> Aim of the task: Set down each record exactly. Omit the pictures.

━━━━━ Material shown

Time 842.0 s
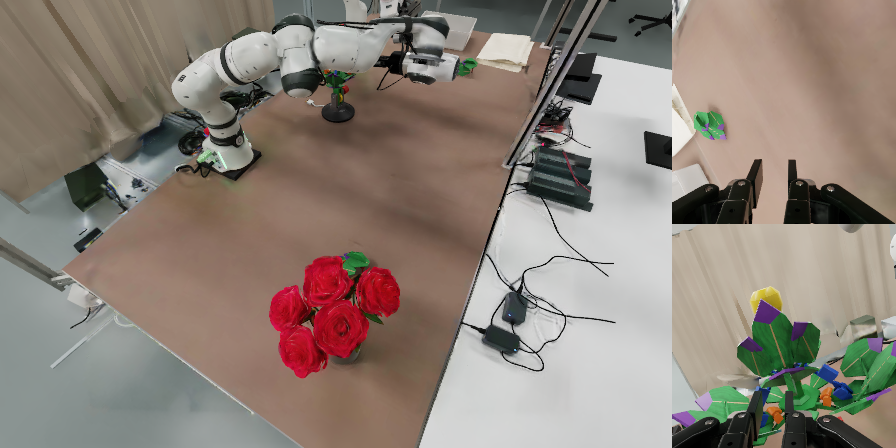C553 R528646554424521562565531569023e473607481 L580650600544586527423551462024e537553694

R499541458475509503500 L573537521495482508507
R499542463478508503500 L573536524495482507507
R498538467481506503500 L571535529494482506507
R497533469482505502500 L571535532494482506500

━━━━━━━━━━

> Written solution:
Time 842.0 s
C553 R528646554424521562565531569023e473607481 L580650600544586527423551462024e537553694

R499541458475509503500 L573537521495482508507
R499542463478508503500 L573536524495482507507
R498538467481506503500 L571535529494482506507
R497533469482505502500 L571535532494482506500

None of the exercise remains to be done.